Il terreno che produce il 95% del nostro cibo sta scomparendo

Senza sforzi concentrati sulla ricostruzione di terreno sano potremmo perdere la capacità di coltivare abbastanza cibo per sfamare la popolazione globale

Il terreno contribuisce alla coltivazione del 95% del cibo prodotto nel mondo, rendendo lo strato più alto del suolo uno dei componenti più importanti del nostro sistema alimentare.

Ma grazie alle pratiche agricole convenzionali, quasi la metà del suolo più produttivo del mondo è progressivamente scomparso negli ultimi 150 anni, minacciando i raccolti e contribuendo all’inquinamento delle sostanze nutrienti e all’erosione. Solo negli Stati Uniti, il terreno coltivato si sta erodendo 10 volte più velocemente di quanto possa essere rifornito.

Se continuiamo a degradare il suolo al ritmo attuale, il mondo potrebbe rimanere senza terreno utile in circa 60 anni, questo è il parere di Maria-Helena Semedo dell’Organizzazione delle Nazioni Unite per l’alimentazione e l’agricoltura. Senza il terriccio, la capacità della terra di filtrare l’acqua, assorbire il carbonio e nutrire le persone si può abbassare drammaticamente, e non solo, il cibo che coltiviamo sarebbe probabilmente meno nutriente.

La moderna combinazione di allevamento intensivo, mancanza di colture di copertura, fertilizzanti sintetici e uso di pesticidi ha lasciato i terreni agricoli senza importanti nutrienti naturali, e senza i minerali e i microbi che sostengono una vita vegetale sana.

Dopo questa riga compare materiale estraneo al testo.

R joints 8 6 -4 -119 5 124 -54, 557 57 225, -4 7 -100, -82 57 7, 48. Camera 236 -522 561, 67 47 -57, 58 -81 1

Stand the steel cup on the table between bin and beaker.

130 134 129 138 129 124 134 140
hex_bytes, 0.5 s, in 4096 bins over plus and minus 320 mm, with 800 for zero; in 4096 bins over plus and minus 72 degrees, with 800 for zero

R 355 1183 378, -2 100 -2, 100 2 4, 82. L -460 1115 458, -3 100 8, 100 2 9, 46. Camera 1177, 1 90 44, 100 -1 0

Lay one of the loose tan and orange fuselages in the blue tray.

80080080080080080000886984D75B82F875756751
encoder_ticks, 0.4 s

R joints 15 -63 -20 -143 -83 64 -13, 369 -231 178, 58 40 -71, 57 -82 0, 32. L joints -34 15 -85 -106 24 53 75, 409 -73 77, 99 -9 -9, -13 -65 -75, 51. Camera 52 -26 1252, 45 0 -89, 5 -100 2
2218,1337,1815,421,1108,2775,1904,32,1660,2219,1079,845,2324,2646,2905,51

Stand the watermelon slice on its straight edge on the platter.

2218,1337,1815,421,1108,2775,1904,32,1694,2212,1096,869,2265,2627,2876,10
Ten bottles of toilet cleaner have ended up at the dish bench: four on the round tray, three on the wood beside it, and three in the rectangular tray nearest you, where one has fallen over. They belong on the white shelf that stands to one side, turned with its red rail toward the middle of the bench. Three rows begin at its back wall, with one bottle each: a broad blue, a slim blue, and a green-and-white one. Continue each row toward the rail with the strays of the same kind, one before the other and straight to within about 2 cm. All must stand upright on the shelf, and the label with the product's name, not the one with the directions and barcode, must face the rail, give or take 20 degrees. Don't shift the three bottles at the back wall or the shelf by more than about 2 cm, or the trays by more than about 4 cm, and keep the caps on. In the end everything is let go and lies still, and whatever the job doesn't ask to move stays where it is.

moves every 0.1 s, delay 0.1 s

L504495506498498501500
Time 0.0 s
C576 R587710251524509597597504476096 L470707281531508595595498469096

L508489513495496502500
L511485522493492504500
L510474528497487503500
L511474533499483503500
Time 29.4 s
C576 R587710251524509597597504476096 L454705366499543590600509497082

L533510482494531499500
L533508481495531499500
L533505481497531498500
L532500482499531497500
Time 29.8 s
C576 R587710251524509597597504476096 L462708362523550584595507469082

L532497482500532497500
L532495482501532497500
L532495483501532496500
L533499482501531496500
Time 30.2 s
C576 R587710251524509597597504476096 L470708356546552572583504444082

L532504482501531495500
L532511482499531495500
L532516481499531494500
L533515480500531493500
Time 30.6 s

"Le società perdono il terriccio, ma sono i loro discendenti a pagarne il prezzo"
Una crisi globale

Il senso di emergenza legato al terreno cresce insieme alla popolazione globale, che sembra destinata a raggiungere 9 miliardi di persone entro il 2050. “Senza un sistema agricolo sano e solido, gli agricoltori semplicemente non saranno in grado di sfamare questo stratosferico numero di persone”, dice Dave Montgomery, geologo presso l’Università di Washington e autore del libro “Growing a Revolution: bringing our soil back to life”.

Per scoprire cosa può accadere alle civiltà che hanno sfruttato ciecamente il terreno di cui avevano bisogno per coltivare il cibo, basta guardare alla Siria o alla Libia. I registri fiscali romani mostrano che quelle aree un tempo coltivavano abbondanti quantità di grano, ma mentre gli agricoltori continuavano ad arare i loro campi, esponevano preziosi microbi e terriccio all’erosione. Oggi quelle aree hanno ben poco terreno utile alla coltivazione.

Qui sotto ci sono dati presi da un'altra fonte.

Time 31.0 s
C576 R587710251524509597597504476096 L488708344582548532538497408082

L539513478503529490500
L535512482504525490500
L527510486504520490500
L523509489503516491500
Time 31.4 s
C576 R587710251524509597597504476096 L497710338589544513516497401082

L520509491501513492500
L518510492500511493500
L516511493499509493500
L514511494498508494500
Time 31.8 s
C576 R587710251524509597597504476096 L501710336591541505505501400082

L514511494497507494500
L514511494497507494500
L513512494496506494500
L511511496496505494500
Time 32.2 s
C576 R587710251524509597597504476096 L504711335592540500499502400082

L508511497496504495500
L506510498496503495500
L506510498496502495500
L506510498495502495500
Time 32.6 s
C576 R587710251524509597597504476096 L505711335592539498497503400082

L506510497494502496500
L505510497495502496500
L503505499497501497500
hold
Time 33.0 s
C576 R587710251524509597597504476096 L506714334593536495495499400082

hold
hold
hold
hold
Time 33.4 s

Le società perdono il terriccio, ma sono i loro discendenti a pagarne il prezzo“, afferma Montgomery. “La natura richiede molto tempo per sviluppare terreno utile“. Secondo alcune stime, possono essere necessari 500 anni per lo sviluppo di suolo sano, che però può degradarsi in meno di un secolo.

A questo va ad aggiungersi che il mondo sta correntemente affrontando una crisi alimentare. Uno studio del 2004 pubblicato sul Journal of American College of Nutrition ha confrontato le sostanze nutritive nelle colture coltivate nel 1950 a quelle coltivate nel 1999 e ha rilevato un calo di proteine, calcio, fosforo, ferro, vitamina B2 e vitamina C.

Le ragioni

La pratica di coltivare solo una o due colture, come mais e soia, ha accelerato il degrado del terreno, secondo Montgomery. La politica governativa ha incoraggiato gli agricoltori statunitensi a specializzarsi, producendo monoculture che richiedono una quantità esponenziale di acqua, fertilizzanti e pesticidi.

Le pratiche, tuttavia, stanno cambiando, afferma il ricercatore: “Penso che si stia vedendo un grande movimento, ma ci stiamo a malapena affacciando sulle vere problematiche”.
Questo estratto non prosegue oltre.